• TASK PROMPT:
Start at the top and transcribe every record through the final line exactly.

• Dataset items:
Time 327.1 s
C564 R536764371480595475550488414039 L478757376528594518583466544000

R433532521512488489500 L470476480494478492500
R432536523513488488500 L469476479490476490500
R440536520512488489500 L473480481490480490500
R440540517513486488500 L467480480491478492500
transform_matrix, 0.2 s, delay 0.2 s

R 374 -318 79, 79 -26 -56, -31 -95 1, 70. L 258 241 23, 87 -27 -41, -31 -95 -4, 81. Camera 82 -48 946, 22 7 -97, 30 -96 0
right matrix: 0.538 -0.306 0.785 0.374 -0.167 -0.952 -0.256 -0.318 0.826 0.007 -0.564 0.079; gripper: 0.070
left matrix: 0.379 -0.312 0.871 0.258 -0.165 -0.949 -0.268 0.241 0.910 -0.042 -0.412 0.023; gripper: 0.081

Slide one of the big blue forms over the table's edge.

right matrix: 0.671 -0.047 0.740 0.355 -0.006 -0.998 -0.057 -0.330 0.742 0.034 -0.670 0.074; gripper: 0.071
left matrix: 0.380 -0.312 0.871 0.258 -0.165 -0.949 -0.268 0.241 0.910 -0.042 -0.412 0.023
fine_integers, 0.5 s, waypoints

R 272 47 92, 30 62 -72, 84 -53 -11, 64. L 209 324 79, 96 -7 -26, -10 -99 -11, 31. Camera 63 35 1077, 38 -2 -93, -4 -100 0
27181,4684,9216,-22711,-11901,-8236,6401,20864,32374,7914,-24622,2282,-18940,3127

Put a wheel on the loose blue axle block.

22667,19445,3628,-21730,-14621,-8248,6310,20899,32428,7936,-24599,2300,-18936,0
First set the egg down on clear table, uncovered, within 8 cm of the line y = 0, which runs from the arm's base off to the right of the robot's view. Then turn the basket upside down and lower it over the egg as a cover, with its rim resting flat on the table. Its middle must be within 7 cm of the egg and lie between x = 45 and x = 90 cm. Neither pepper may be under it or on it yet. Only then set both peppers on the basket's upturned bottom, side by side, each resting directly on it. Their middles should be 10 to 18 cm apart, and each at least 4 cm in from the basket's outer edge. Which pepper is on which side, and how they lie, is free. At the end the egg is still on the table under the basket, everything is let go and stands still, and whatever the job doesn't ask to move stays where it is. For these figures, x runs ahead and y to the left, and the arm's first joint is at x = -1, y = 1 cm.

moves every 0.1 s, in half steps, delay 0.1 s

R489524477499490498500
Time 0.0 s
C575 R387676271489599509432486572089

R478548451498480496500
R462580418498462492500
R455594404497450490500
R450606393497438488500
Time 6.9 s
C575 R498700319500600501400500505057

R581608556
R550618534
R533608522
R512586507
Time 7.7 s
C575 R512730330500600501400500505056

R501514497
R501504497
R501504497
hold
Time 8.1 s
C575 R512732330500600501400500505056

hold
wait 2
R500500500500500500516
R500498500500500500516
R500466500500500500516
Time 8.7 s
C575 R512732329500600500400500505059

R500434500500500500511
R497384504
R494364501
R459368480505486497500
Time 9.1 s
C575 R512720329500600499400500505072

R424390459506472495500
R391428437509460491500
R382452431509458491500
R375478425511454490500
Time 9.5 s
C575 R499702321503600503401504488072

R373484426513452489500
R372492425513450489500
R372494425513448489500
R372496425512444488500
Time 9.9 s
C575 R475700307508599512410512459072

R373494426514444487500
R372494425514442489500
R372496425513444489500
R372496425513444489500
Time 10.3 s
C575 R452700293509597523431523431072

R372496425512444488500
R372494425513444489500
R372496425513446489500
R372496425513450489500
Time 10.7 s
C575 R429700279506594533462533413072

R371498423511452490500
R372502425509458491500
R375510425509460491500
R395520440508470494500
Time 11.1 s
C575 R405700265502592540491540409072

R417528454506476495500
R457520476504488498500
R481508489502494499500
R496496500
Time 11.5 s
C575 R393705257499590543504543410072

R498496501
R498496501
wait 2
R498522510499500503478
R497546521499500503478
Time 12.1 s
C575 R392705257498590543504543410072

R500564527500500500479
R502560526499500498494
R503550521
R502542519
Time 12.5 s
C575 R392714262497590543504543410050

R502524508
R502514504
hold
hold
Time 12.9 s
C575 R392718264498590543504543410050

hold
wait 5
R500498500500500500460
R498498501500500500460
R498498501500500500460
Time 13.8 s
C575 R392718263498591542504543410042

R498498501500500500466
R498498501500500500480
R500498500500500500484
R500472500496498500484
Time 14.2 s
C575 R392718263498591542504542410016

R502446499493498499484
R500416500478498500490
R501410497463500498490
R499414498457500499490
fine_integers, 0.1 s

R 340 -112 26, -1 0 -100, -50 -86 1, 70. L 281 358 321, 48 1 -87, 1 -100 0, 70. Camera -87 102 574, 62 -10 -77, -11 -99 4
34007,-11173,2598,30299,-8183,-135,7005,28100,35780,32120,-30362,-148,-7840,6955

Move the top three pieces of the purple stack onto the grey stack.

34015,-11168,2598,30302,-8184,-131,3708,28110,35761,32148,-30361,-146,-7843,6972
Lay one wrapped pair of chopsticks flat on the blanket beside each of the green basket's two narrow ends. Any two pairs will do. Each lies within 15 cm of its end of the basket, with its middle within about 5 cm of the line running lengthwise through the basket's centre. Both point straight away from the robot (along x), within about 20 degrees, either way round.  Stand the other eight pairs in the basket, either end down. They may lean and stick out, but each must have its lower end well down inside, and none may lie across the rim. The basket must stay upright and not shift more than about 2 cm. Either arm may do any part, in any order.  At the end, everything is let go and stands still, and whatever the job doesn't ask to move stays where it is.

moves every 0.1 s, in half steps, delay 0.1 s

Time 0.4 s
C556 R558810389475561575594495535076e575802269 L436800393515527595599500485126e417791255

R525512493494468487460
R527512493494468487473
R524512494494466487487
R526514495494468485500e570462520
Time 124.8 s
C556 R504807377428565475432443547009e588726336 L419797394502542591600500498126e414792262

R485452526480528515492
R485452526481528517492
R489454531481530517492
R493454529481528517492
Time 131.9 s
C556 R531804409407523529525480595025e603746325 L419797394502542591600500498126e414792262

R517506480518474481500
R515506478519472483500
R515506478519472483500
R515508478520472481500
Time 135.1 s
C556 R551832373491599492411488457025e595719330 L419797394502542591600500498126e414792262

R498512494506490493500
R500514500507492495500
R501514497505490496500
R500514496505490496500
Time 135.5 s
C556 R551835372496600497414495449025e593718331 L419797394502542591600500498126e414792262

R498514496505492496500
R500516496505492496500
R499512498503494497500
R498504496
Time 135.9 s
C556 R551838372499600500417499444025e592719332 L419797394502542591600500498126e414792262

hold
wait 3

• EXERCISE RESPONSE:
Time 327.1 s
C564 R536764371480595475550488414039 L478757376528594518583466544000

R433532521512488489500 L470476480494478492500
R432536523513488488500 L469476479490476490500
R440536520512488489500 L473480481490480490500
R440540517513486488500 L467480480491478492500
transform_matrix, 0.2 s, delay 0.2 s

R 374 -318 79, 79 -26 -56, -31 -95 1, 70. L 258 241 23, 87 -27 -41, -31 -95 -4, 81. Camera 82 -48 946, 22 7 -97, 30 -96 0
right matrix: 0.538 -0.306 0.785 0.374 -0.167 -0.952 -0.256 -0.318 0.826 0.007 -0.564 0.079; gripper: 0.070
left matrix: 0.379 -0.312 0.871 0.258 -0.165 -0.949 -0.268 0.241 0.910 -0.042 -0.412 0.023; gripper: 0.081

Slide one of the big blue forms over the table's edge.

right matrix: 0.671 -0.047 0.740 0.355 -0.006 -0.998 -0.057 -0.330 0.742 0.034 -0.670 0.074; gripper: 0.071
left matrix: 0.380 -0.312 0.871 0.258 -0.165 -0.949 -0.268 0.241 0.910 -0.042 -0.412 0.023
fine_integers, 0.5 s, waypoints

R 272 47 92, 30 62 -72, 84 -53 -11, 64. L 209 324 79, 96 -7 -26, -10 -99 -11, 31. Camera 63 35 1077, 38 -2 -93, -4 -100 0
27181,4684,9216,-22711,-11901,-8236,6401,20864,32374,7914,-24622,2282,-18940,3127

Put a wheel on the loose blue axle block.

22667,19445,3628,-21730,-14621,-8248,6310,20899,32428,7936,-24599,2300,-18936,0
First set the egg down on clear table, uncovered, within 8 cm of the line y = 0, which runs from the arm's base off to the right of the robot's view. Then turn the basket upside down and lower it over the egg as a cover, with its rim resting flat on the table. Its middle must be within 7 cm of the egg and lie between x = 45 and x = 90 cm. Neither pepper may be under it or on it yet. Only then set both peppers on the basket's upturned bottom, side by side, each resting directly on it. Their middles should be 10 to 18 cm apart, and each at least 4 cm in from the basket's outer edge. Which pepper is on which side, and how they lie, is free. At the end the egg is still on the table under the basket, everything is let go and stands still, and whatever the job doesn't ask to move stays where it is. For these figures, x runs ahead and y to the left, and the arm's first joint is at x = -1, y = 1 cm.

moves every 0.1 s, in half steps, delay 0.1 s

R489524477499490498500
Time 0.0 s
C575 R387676271489599509432486572089

R478548451498480496500
R462580418498462492500
R455594404497450490500
R450606393497438488500
Time 6.9 s
C575 R498700319500600501400500505057

R581608556
R550618534
R533608522
R512586507
Time 7.7 s
C575 R512730330500600501400500505056

R501514497
R501504497
R501504497
hold
Time 8.1 s
C575 R512732330500600501400500505056

hold
wait 2
R500500500500500500516
R500498500500500500516
R500466500500500500516
Time 8.7 s
C575 R512732329500600500400500505059

R500434500500500500511
R497384504
R494364501
R459368480505486497500
Time 9.1 s
C575 R512720329500600499400500505072

R424390459506472495500
R391428437509460491500
R382452431509458491500
R375478425511454490500
Time 9.5 s
C575 R499702321503600503401504488072

R373484426513452489500
R372492425513450489500
R372494425513448489500
R372496425512444488500
Time 9.9 s
C575 R475700307508599512410512459072

R373494426514444487500
R372494425514442489500
R372496425513444489500
R372496425513444489500
Time 10.3 s
C575 R452700293509597523431523431072

R372496425512444488500
R372494425513444489500
R372496425513446489500
R372496425513450489500
Time 10.7 s
C575 R429700279506594533462533413072

R371498423511452490500
R372502425509458491500
R375510425509460491500
R395520440508470494500
Time 11.1 s
C575 R405700265502592540491540409072

R417528454506476495500
R457520476504488498500
R481508489502494499500
R496496500
Time 11.5 s
C575 R393705257499590543504543410072

R498496501
R498496501
wait 2
R498522510499500503478
R497546521499500503478
Time 12.1 s
C575 R392705257498590543504543410072

R500564527500500500479
R502560526499500498494
R503550521
R502542519
Time 12.5 s
C575 R392714262497590543504543410050

R502524508
R502514504
hold
hold
Time 12.9 s
C575 R392718264498590543504543410050

hold
wait 5
R500498500500500500460
R498498501500500500460
R498498501500500500460
Time 13.8 s
C575 R392718263498591542504543410042

R498498501500500500466
R498498501500500500480
R500498500500500500484
R500472500496498500484
Time 14.2 s
C575 R392718263498591542504542410016

R502446499493498499484
R500416500478498500490
R501410497463500498490
R499414498457500499490
fine_integers, 0.1 s

R 340 -112 26, -1 0 -100, -50 -86 1, 70. L 281 358 321, 48 1 -87, 1 -100 0, 70. Camera -87 102 574, 62 -10 -77, -11 -99 4
34007,-11173,2598,30299,-8183,-135,7005,28100,35780,32120,-30362,-148,-7840,6955

Move the top three pieces of the purple stack onto the grey stack.

34015,-11168,2598,30302,-8184,-131,3708,28110,35761,32148,-30361,-146,-7843,6972
Lay one wrapped pair of chopsticks flat on the blanket beside each of the green basket's two narrow ends. Any two pairs will do. Each lies within 15 cm of its end of the basket, with its middle within about 5 cm of the line running lengthwise through the basket's centre. Both point straight away from the robot (along x), within about 20 degrees, either way round.  Stand the other eight pairs in the basket, either end down. They may lean and stick out, but each must have its lower end well down inside, and none may lie across the rim. The basket must stay upright and not shift more than about 2 cm. Either arm may do any part, in any order.  At the end, everything is let go and stands still, and whatever the job doesn't ask to move stays where it is.

moves every 0.1 s, in half steps, delay 0.1 s

Time 0.4 s
C556 R558810389475561575594495535076e575802269 L436800393515527595599500485126e417791255

R525512493494468487460
R527512493494468487473
R524512494494466487487
R526514495494468485500e570462520
Time 124.8 s
C556 R504807377428565475432443547009e588726336 L419797394502542591600500498126e414792262

R485452526480528515492
R485452526481528517492
R489454531481530517492
R493454529481528517492
Time 131.9 s
C556 R531804409407523529525480595025e603746325 L419797394502542591600500498126e414792262

R517506480518474481500
R515506478519472483500
R515506478519472483500
R515508478520472481500
Time 135.1 s
C556 R551832373491599492411488457025e595719330 L419797394502542591600500498126e414792262

R498512494506490493500
R500514500507492495500
R501514497505490496500
R500514496505490496500
Time 135.5 s
C556 R551835372496600497414495449025e593718331 L419797394502542591600500498126e414792262

R498514496505492496500
R500516496505492496500
R499512498503494497500
R498504496
Time 135.9 s
C556 R551838372499600500417499444025e592719332 L419797394502542591600500498126e414792262

hold
wait 3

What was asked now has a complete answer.